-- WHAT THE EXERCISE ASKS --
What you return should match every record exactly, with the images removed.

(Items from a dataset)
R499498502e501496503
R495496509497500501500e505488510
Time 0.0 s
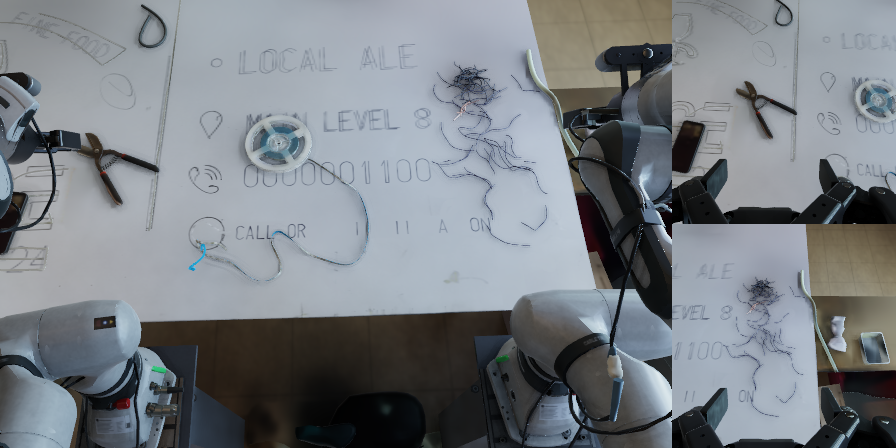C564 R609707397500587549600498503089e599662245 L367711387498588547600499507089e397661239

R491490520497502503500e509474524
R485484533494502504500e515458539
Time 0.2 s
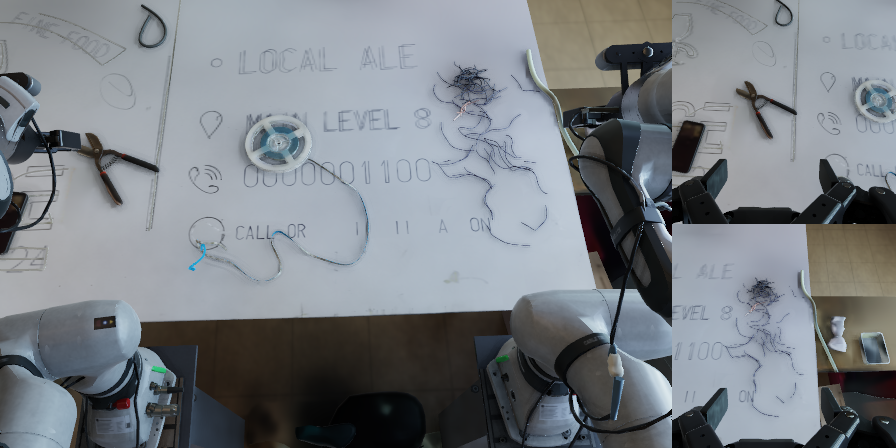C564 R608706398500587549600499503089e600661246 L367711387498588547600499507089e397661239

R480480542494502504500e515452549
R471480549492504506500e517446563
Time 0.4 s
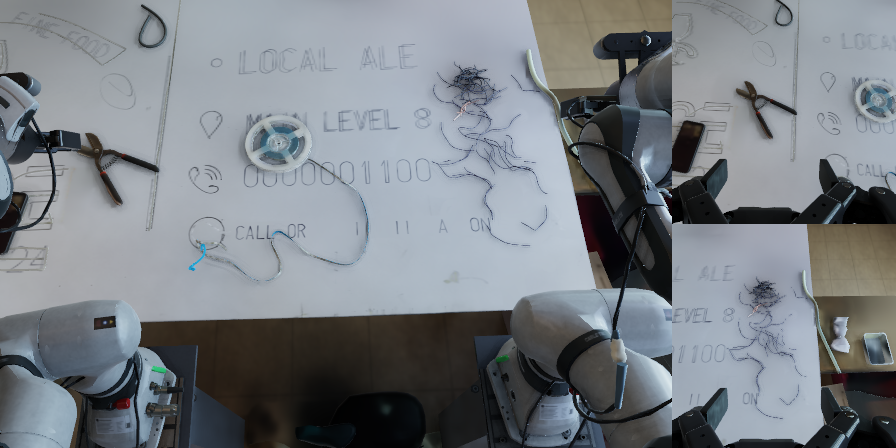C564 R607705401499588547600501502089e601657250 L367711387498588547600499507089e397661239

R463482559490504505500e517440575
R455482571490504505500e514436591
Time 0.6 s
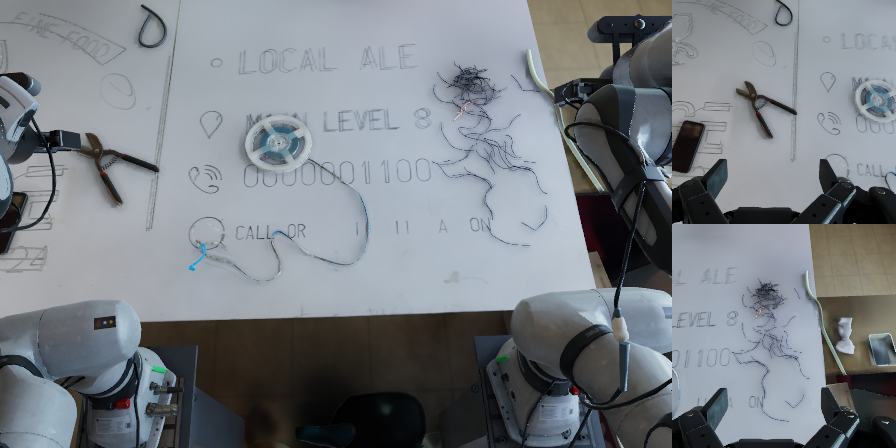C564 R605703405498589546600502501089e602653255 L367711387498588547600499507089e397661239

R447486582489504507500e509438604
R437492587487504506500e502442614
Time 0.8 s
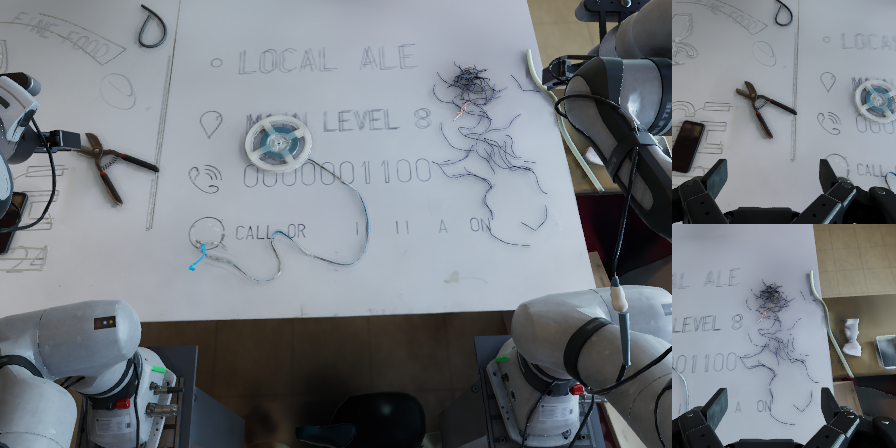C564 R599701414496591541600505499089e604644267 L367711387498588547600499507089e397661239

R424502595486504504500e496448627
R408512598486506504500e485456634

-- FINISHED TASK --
R499498502e501496503
R495496509497500501500e505488510
Time 0.0 s
C564 R609707397500587549600498503089e599662245 L367711387498588547600499507089e397661239

R491490520497502503500e509474524
R485484533494502504500e515458539
Time 0.2 s
C564 R608706398500587549600499503089e600661246 L367711387498588547600499507089e397661239

R480480542494502504500e515452549
R471480549492504506500e517446563
Time 0.4 s
C564 R607705401499588547600501502089e601657250 L367711387498588547600499507089e397661239

R463482559490504505500e517440575
R455482571490504505500e514436591
Time 0.6 s
C564 R605703405498589546600502501089e602653255 L367711387498588547600499507089e397661239

R447486582489504507500e509438604
R437492587487504506500e502442614
Time 0.8 s
C564 R599701414496591541600505499089e604644267 L367711387498588547600499507089e397661239

R424502595486504504500e496448627
R408512598486506504500e485456634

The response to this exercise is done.